To configure an NFS/AFS translator machine

The following instructions configure the translator to enable users to issue AFS commands. Omit Step 6 if you do not want to enable this functionality.

1. Become the local superuser root on the machine, if you are not already, by issuing the su command.

      % su root
      Password: root_password
   

2. Configure the NFS/AFS translator machine as an NFS server, if it is not already. Follow the instructions provided by your NFS supplier. The appropriate number of NFS server daemons (such as nfsd) depends on the number of potential NFS clients.

3. Configure the NFS/AFS translator machine as an AFS client, if it is not already. For the most predictable performance, the translator machine's local copies of the /usr/vice/etc/CellServDB and /usr/vice/etc/ThisCell files must be the same as on other client machines in the cell.

4. Modify the file that controls mounting of directories on the machine by remote NFS clients.

   • On systems that use the /etc/exports file, edit it to enable export of the /afs directory to NFS clients.
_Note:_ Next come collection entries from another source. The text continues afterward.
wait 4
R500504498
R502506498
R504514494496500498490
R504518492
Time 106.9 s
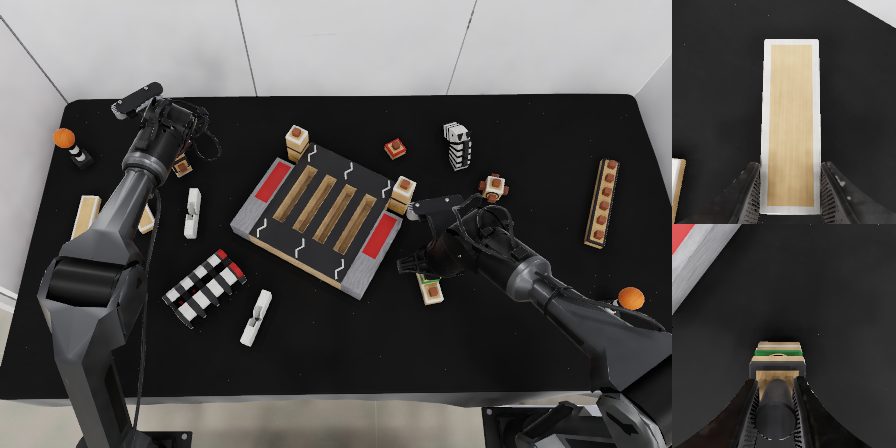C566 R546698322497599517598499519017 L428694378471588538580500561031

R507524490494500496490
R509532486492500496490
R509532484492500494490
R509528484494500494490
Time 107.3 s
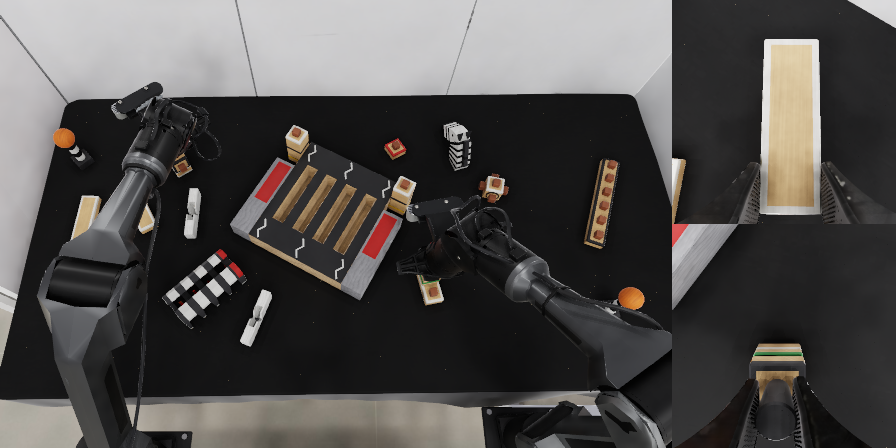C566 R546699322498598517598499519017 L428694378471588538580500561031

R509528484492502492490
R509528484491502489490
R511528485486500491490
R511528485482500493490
You can list the names of specific NFS client machines if you want to provide access only to certain users. For a description of the file's format, see the NFS manual page for exports(5).

     The following example enables any NFS client machine to mount the machine's /afs, /usr, and /usr2 directories:

        /afs
        /usr
        /usr2
     

   • On system types that use the share command, edit the /etc/dfs/dfstab file or equivalent to include share instructions that enable remote mounts of the /afs directory. Most distributions include the binary as /usr/sbin/share. The following example commands enable remote mounts of the root ( / ) and /afs directories. To verify the correct syntax, consult the manual page for the share command.
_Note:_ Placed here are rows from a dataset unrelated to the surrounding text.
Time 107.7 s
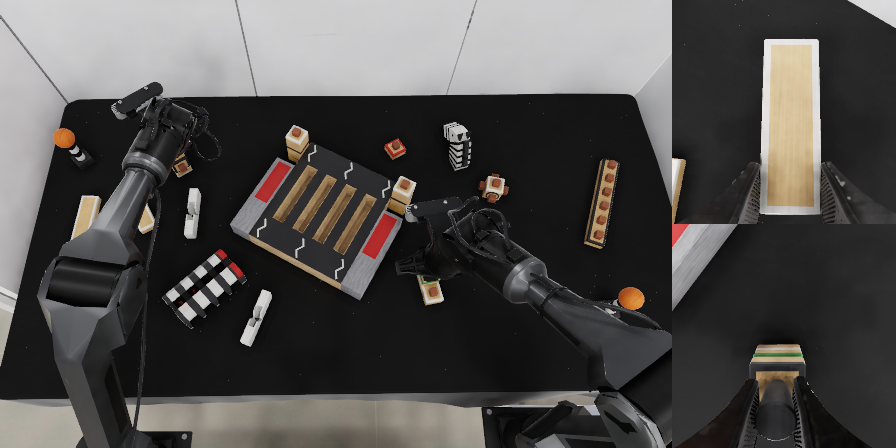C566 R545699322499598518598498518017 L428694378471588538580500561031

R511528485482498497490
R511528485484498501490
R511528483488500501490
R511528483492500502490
        share -F nfs -o rw -d "root" /
        share -F nfs -o rw -d "afs gateway" /afs
     

5. Edit the machine's AFS initialization file to invoke the standard UNIX exportfs command after the afsd program runs. On some system types, the modifications you made in Step 4 are not enough to enable exporting the AFS filespace via the /afs directory, because the resulting configuration changes are made before the afsd program runs during machine initialization. Only after the afsd program runs does the /afs directory become the mount point for the entire AFS filespace; before, it is a local directory like any other.

6. Modify the afsd command in the AFS initialization file to include the -rmtsys flag.
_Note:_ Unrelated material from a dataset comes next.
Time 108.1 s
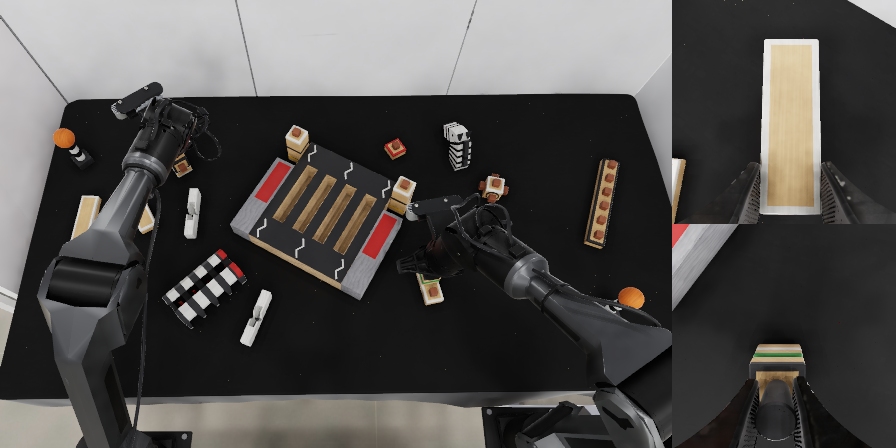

   For system types other than IRIX, the instructions in the IBM AFS Quick Beginnings for configuring the Cache Manager explain how to add the -rmtsys flag, for example by adding it to the line in the script that defines the value for the OPTIONS variable.

   On IRIX systems, the AFS initialization script automatically adds the -rmtsys flag if you have activated the afsxnfs configuration variable as instructed in the IBM AFS Quick Beginnings instructions for incorporating AFS extensions into the kernel. If the variable is not already activated, issue the following command.

      
      # /etc/chkconfig  -f  afsxnfs  on
   

7. (Optional) Depending on the number of NFS clients you expect this machine to serve, it can be beneficial to add other arguments to the afsd command in the machine's initialization file, such as the -daemons argument to set the number of background daemons. See Administering Client Machines and the Cache Manager and the afsd reference page in the IBM AFS Administration Reference.

8. Reboot the machine. On many system types, the appropriate command is shutdown; consult your operating system administrator's guide.

      # shutdown appropriate_options
   

To disable or enable Translator functionality, or set optional features

1. Become the local superuser root on the machine, if you are not already, by issuing the su command.

      % su root
      Password: root_password
   

2. Issue the fs exportafs command.

      # fs exportafs nfs [-start {on | off}} ]  [-convert {on | off}]   
                         [-uidcheck {on | off}]   [-submounts {on | off}] 
   

   -start

   Disables translator functionality if the value is off or reenables it if the value is on. Omit this argument to display the current setting of all parameters set by this command.

   -convert

   Controls the setting of the second and third (group and other) sets of UNIX mode bits on AFS files and directories as exported to NFS clients If the value is on, they are set to match the owner mode bits. If the value is off, the bits are not changed. If this argument is omitted, the default value is on.

   -uidcheck

   Controls whether issuers of the knfs command can specify a value for its -id argument that does not match their AFS UID:

   • If the value is on, the value of the -id argument must match the issuer's local UID.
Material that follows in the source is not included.